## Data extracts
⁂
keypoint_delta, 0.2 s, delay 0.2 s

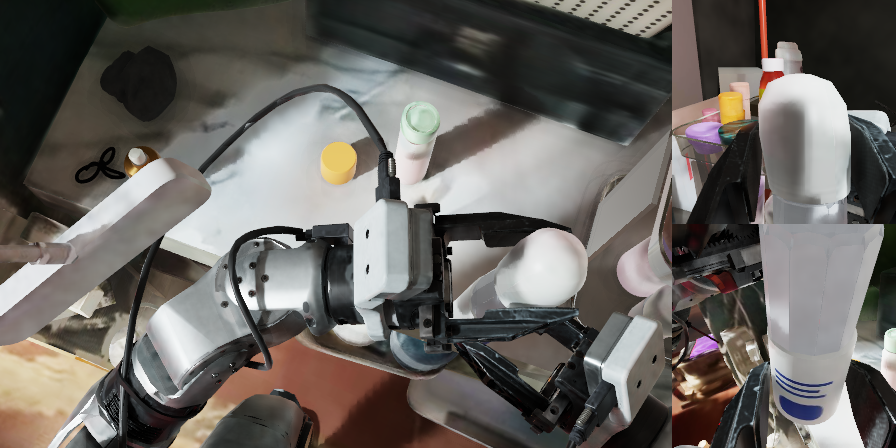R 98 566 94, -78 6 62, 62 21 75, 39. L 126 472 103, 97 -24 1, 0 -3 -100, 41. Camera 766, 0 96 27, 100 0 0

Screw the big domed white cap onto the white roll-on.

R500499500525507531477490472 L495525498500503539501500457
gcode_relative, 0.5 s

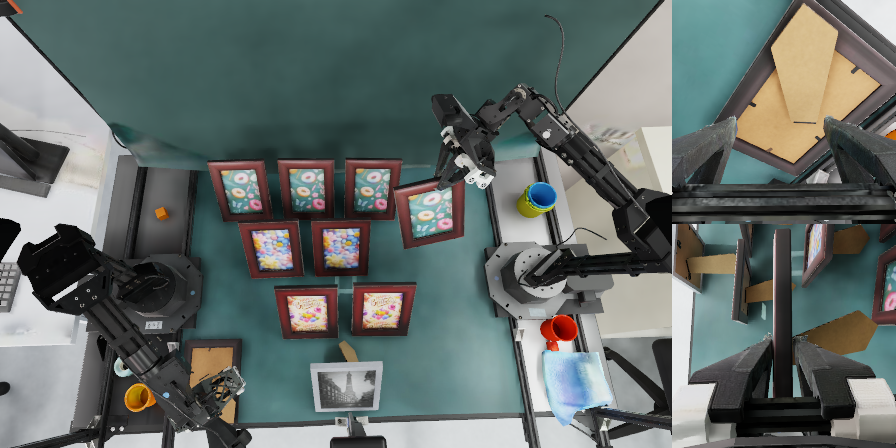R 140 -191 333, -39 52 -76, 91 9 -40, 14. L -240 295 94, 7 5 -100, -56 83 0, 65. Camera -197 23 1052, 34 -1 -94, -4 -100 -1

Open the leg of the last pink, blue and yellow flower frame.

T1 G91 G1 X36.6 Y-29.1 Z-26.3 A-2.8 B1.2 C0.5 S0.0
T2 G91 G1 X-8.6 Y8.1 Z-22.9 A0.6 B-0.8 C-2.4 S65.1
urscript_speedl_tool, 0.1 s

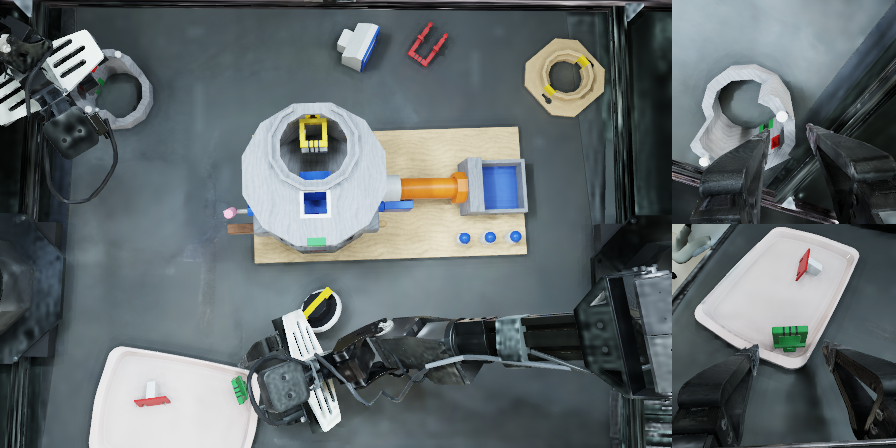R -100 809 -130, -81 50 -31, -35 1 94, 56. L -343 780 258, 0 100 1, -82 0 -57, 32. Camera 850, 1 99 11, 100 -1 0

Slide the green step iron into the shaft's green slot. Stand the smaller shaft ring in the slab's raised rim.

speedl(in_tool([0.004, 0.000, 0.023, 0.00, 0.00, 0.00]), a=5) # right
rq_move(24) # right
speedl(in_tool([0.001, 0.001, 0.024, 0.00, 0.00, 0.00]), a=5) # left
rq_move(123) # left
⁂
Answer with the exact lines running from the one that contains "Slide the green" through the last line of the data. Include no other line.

Slide the green step iron into the shaft's green slot. Stand the smaller shaft ring in the slab's raised rim.

speedl(in_tool([0.004, 0.000, 0.023, 0.00, 0.00, 0.00]), a=5) # right
rq_move(24) # right
speedl(in_tool([0.001, 0.001, 0.024, 0.00, 0.00, 0.00]), a=5) # left
rq_move(123) # left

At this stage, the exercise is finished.